Isso ecoa a velha frase de Callaghan sobre Peloton: “Não se trata de bicicleta”. Para algumas pessoas, as bicicletas – mesmo as primeiras versões – eram atraentes. Mas o Peloton tratava realmente das ações que possibilitou e da comunidade que criou. Uma bicicleta era apenas uma embarcação.

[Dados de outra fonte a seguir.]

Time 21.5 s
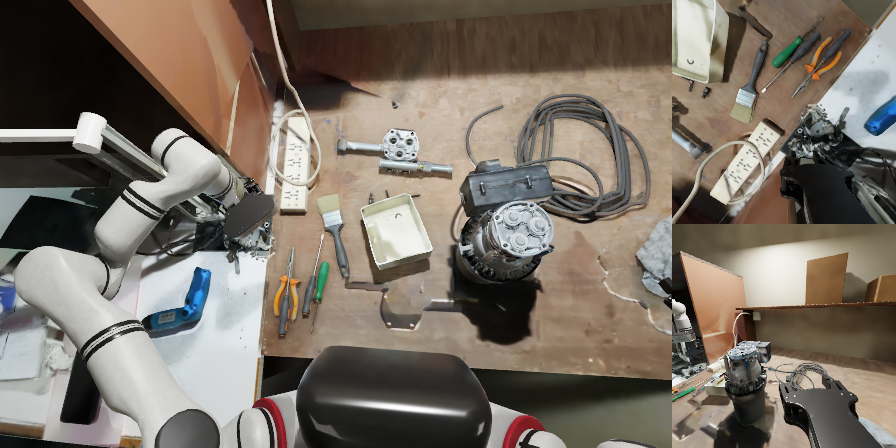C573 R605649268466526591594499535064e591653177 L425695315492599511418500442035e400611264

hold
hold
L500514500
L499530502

Essa filosofia de apostar em novas ações e também em novos dispositivos explica como a True tem conseguido se manter disciplinada com seu capital. Mesmo que as startups de IA angariem centenas de milhões de dólares em avaliações multibilionárias a partir do zero, True argumenta que elas podem se limitar ao que fazem de melhor: emitir cheques iniciais de US$ 3 milhões a US$ 6 milhões para 15 a 20 por cento de propriedade da startup, que é muitas vezes a primeira coisa que vêem.

Callaghan disse que True arrecadará mais dinheiro para financiar o que funciona, mas não está interessado em arrecadar bilhões de dólares. “Tipo, por quê? Não preciso disso para fazer algo incrível hoje.”

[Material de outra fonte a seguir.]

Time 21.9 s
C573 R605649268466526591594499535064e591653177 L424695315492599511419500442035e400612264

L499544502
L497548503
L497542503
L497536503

A mesma abordagem cautelosa influencia a sua visão do boom mais amplo da IA. Embora ele (quando questionado) acredite que a OpenAI em breve valerá 1 bilião de dólares e considere esta a onda de computação mais poderosa que alguma vez vimos, Callaghan vê sinais de alerta nos acordos de financiamento rotativo que sustentam 5 biliões de dólares em gastos de CapEx em hiperscaladores, centros de dados e chips. “Estamos numa parte do ciclo muito intensiva em capital e isso é preocupante”, observa.

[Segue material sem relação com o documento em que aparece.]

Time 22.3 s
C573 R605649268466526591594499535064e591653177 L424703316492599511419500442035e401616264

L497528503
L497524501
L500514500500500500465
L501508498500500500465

Dito isto, ele está otimista sobre onde estão as verdadeiras oportunidades. Callaghan acredita que a maior criação de valor não está na camada de infraestrutura, mas na camada de aplicação, onde novas interfaces permitem comportamentos inteiramente novos.

Tudo se resume à sua filosofia central de investimento, que parece quase romântica. Esta é a sabedoria perfeita de VC que soa vazia para a maioria das pessoas. “Você tem que estar assustado e solitário e se considerar louco”, diz Callaghan sobre como fazer os investimentos certos nos estágios iniciais. “E tem que ser muito nebuloso e ambíguo, mas com uma equipe que realmente acredita nisso.” Em cinco a dez anos, diz ele, você saberá o que está fazendo.

De qualquer forma, com base no histórico de apostas de True em hardware que muitos perderam (rastreadores de fitness, bicicletas conectadas, campainhas inteligentes e agora o toque alucinante), vale a pena notar quando Callaghan diz que os dias dos telefones estão contados. Começar cedo é fundamental e as linhas de tendência apoiam a sua afirmação. Embora o mercado de smartphones esteja praticamente saturado e crescendo apenas 2% ao ano, os dispositivos vestíveis, como smartwatches, anéis e dispositivos de assistente de voz, estão crescendo a taxas de dois dígitos.

A forma como interagimos com a tecnologia está mudando e a True aposta nisso.

Na foto acima está o anel de fluxo do Sandbar. Para ver mais da nossa conversa com Callaghan, assista: Baixar estritamente VC Podcast da próxima semana; Novos episódios são lançados todas as terças-feiras.